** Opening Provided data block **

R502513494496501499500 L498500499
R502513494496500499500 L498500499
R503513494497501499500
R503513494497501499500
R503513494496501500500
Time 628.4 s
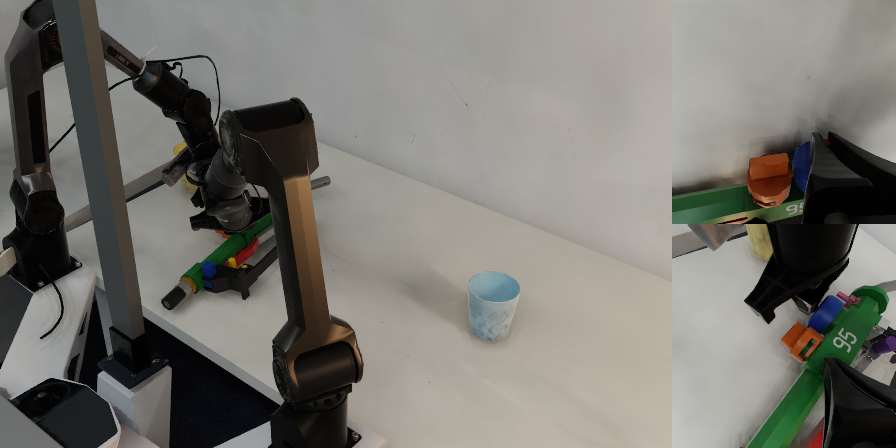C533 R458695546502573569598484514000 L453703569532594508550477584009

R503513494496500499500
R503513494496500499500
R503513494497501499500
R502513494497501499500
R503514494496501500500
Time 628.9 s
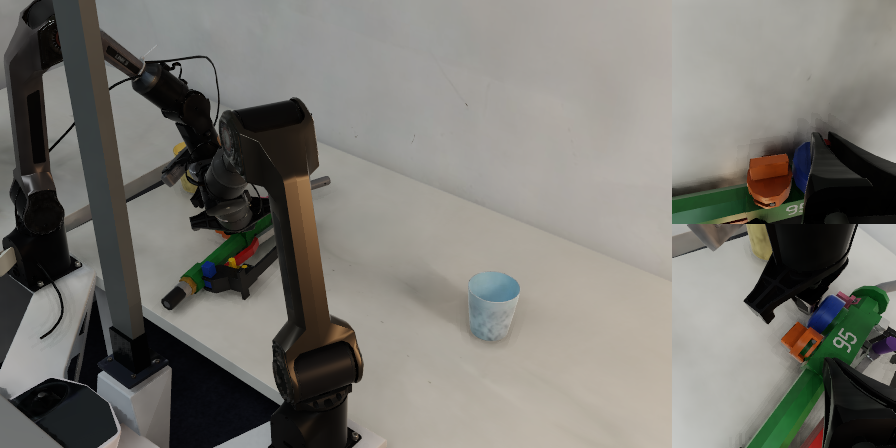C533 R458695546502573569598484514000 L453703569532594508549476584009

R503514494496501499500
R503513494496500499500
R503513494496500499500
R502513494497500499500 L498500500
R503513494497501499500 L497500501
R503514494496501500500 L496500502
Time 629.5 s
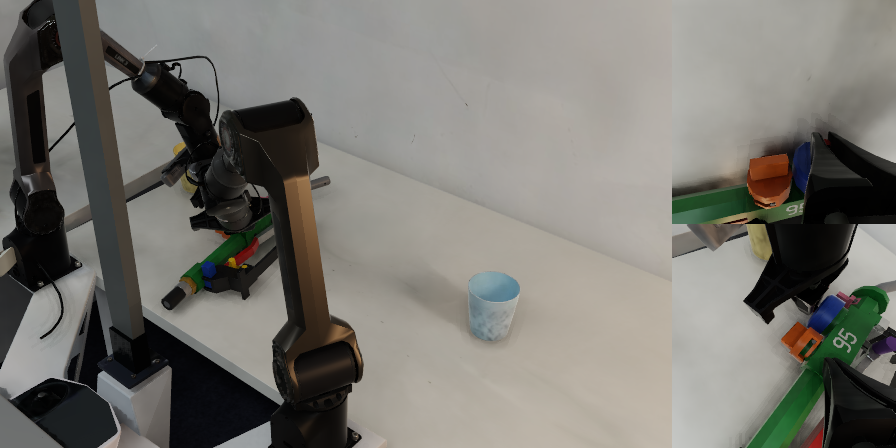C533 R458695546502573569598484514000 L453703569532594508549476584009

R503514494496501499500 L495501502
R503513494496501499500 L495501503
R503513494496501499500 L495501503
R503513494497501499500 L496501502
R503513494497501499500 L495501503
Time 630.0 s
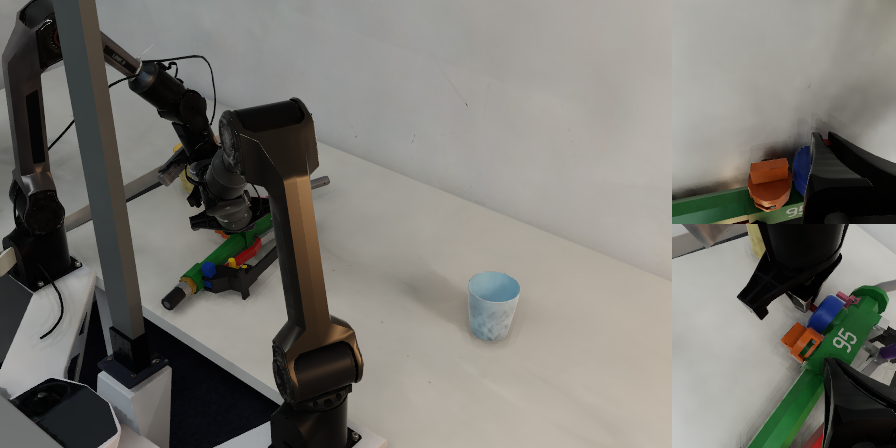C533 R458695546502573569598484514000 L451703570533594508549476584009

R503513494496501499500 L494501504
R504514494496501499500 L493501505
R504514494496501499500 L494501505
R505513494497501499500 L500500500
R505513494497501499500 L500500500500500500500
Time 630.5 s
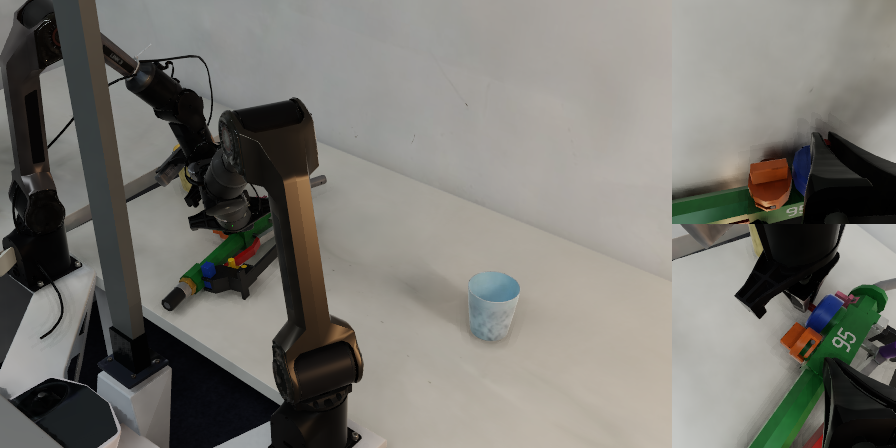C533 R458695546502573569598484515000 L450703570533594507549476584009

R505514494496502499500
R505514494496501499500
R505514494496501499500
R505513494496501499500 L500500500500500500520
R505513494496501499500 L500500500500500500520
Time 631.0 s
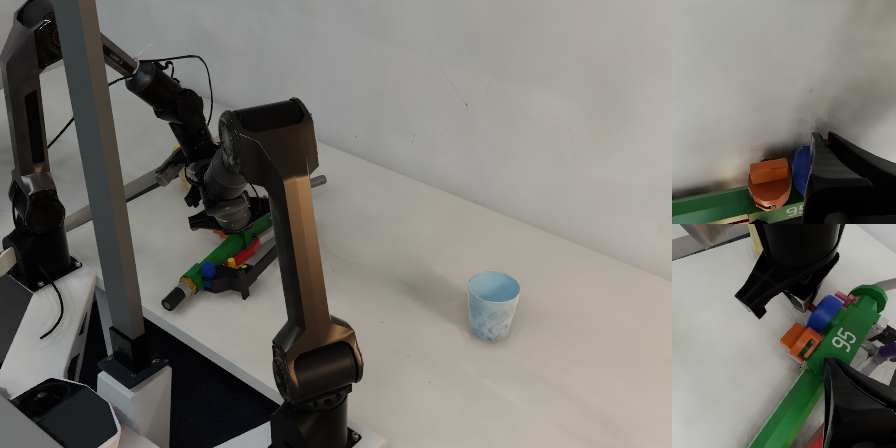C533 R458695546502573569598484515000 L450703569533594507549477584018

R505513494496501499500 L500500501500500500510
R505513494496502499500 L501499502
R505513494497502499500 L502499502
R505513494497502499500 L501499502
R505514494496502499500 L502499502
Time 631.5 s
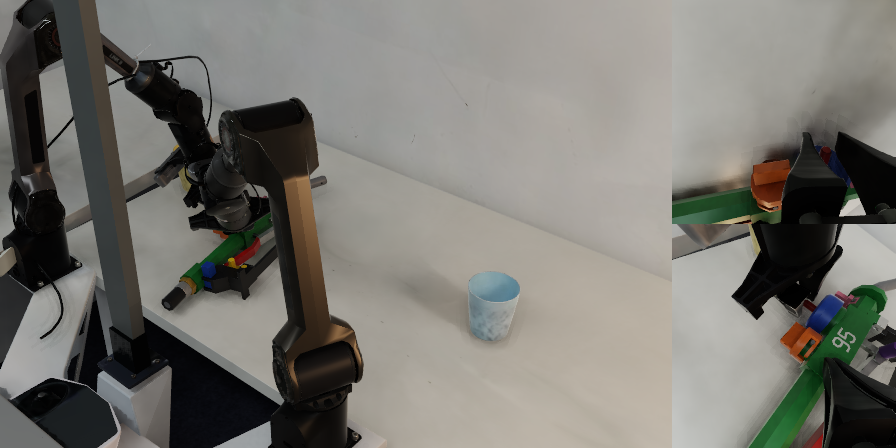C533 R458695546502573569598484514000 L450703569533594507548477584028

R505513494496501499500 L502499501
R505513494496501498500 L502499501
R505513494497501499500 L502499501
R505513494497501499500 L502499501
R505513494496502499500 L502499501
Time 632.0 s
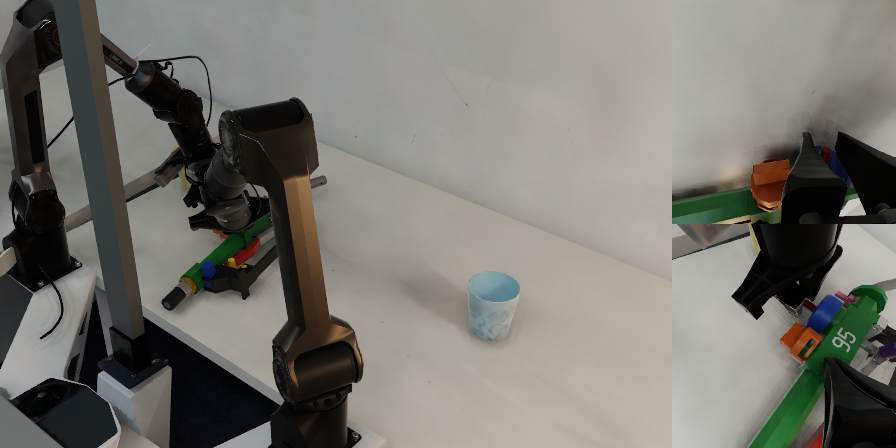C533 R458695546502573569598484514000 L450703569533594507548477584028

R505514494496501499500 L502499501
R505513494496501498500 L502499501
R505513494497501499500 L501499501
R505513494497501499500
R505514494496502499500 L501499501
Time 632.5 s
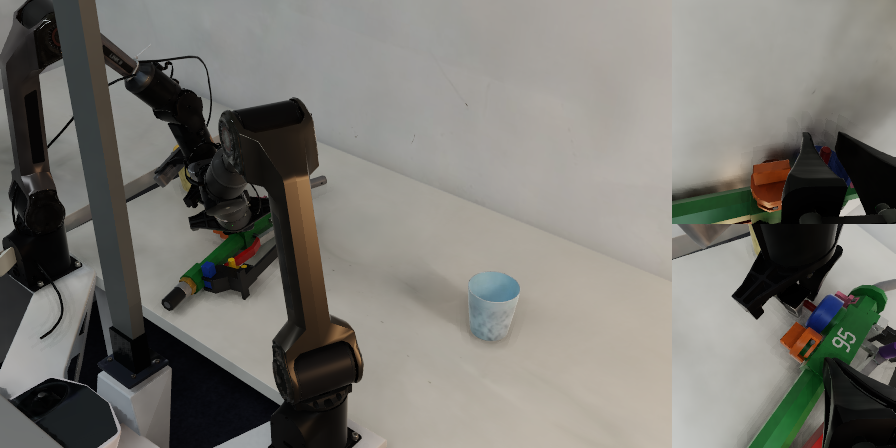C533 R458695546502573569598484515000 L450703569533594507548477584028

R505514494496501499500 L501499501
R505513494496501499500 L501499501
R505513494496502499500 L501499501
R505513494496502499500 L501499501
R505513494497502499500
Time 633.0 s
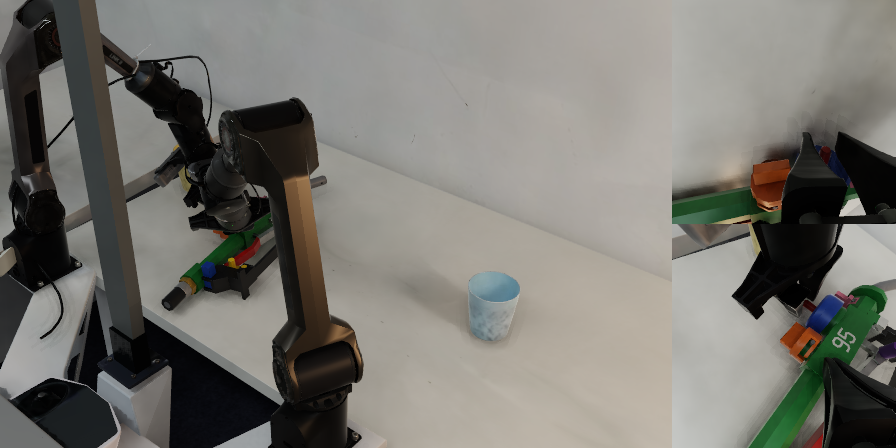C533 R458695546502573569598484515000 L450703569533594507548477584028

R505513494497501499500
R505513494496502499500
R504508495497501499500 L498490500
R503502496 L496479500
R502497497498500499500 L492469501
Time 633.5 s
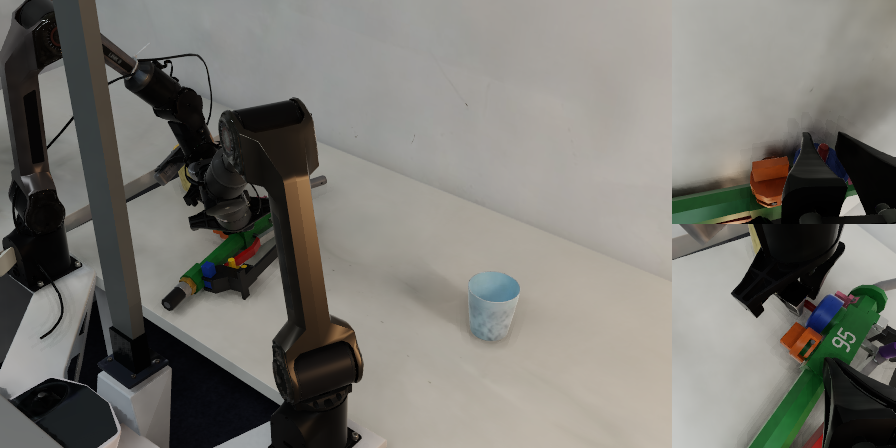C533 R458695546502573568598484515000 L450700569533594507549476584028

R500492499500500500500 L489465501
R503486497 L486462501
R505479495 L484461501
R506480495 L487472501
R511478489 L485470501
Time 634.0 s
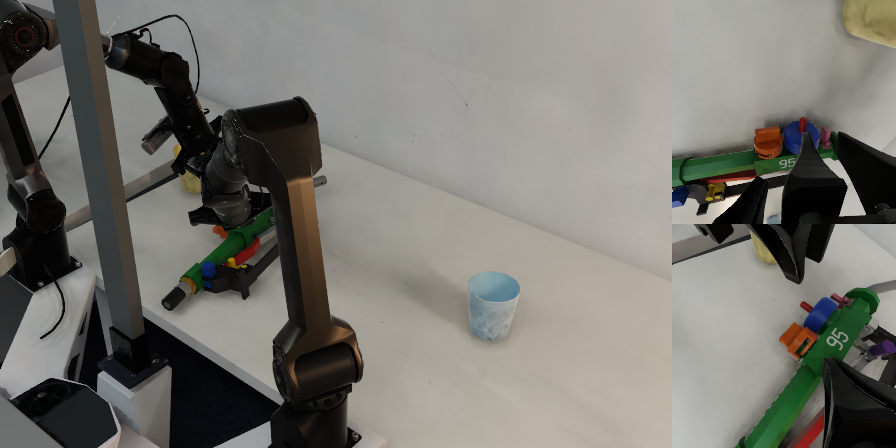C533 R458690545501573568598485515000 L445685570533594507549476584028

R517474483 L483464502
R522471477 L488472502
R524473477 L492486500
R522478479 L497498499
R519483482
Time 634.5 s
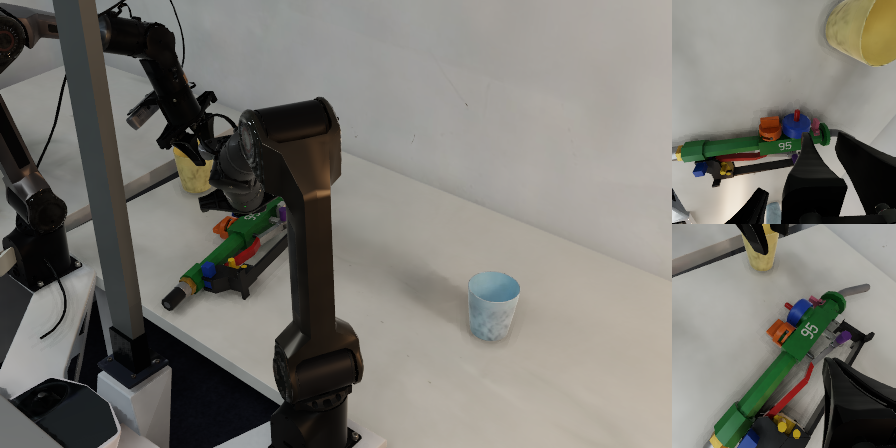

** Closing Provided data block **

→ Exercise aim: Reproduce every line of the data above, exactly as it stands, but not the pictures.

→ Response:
R502513494496501499500 L498500499
R502513494496500499500 L498500499
R503513494497501499500
R503513494497501499500
R503513494496501500500
Time 628.4 s
C533 R458695546502573569598484514000 L453703569532594508550477584009

R503513494496500499500
R503513494496500499500
R503513494497501499500
R502513494497501499500
R503514494496501500500
Time 628.9 s
C533 R458695546502573569598484514000 L453703569532594508549476584009

R503514494496501499500
R503513494496500499500
R503513494496500499500
R502513494497500499500 L498500500
R503513494497501499500 L497500501
R503514494496501500500 L496500502
Time 629.5 s
C533 R458695546502573569598484514000 L453703569532594508549476584009

R503514494496501499500 L495501502
R503513494496501499500 L495501503
R503513494496501499500 L495501503
R503513494497501499500 L496501502
R503513494497501499500 L495501503
Time 630.0 s
C533 R458695546502573569598484514000 L451703570533594508549476584009

R503513494496501499500 L494501504
R504514494496501499500 L493501505
R504514494496501499500 L494501505
R505513494497501499500 L500500500
R505513494497501499500 L500500500500500500500
Time 630.5 s
C533 R458695546502573569598484515000 L450703570533594507549476584009

R505514494496502499500
R505514494496501499500
R505514494496501499500
R505513494496501499500 L500500500500500500520
R505513494496501499500 L500500500500500500520
Time 631.0 s
C533 R458695546502573569598484515000 L450703569533594507549477584018

R505513494496501499500 L500500501500500500510
R505513494496502499500 L501499502
R505513494497502499500 L502499502
R505513494497502499500 L501499502
R505514494496502499500 L502499502
Time 631.5 s
C533 R458695546502573569598484514000 L450703569533594507548477584028

R505513494496501499500 L502499501
R505513494496501498500 L502499501
R505513494497501499500 L502499501
R505513494497501499500 L502499501
R505513494496502499500 L502499501
Time 632.0 s
C533 R458695546502573569598484514000 L450703569533594507548477584028

R505514494496501499500 L502499501
R505513494496501498500 L502499501
R505513494497501499500 L501499501
R505513494497501499500
R505514494496502499500 L501499501
Time 632.5 s
C533 R458695546502573569598484515000 L450703569533594507548477584028

R505514494496501499500 L501499501
R505513494496501499500 L501499501
R505513494496502499500 L501499501
R505513494496502499500 L501499501
R505513494497502499500
Time 633.0 s
C533 R458695546502573569598484515000 L450703569533594507548477584028

R505513494497501499500
R505513494496502499500
R504508495497501499500 L498490500
R503502496 L496479500
R502497497498500499500 L492469501
Time 633.5 s
C533 R458695546502573568598484515000 L450700569533594507549476584028

R500492499500500500500 L489465501
R503486497 L486462501
R505479495 L484461501
R506480495 L487472501
R511478489 L485470501
Time 634.0 s
C533 R458690545501573568598485515000 L445685570533594507549476584028

R517474483 L483464502
R522471477 L488472502
R524473477 L492486500
R522478479 L497498499
R519483482
Time 634.5 s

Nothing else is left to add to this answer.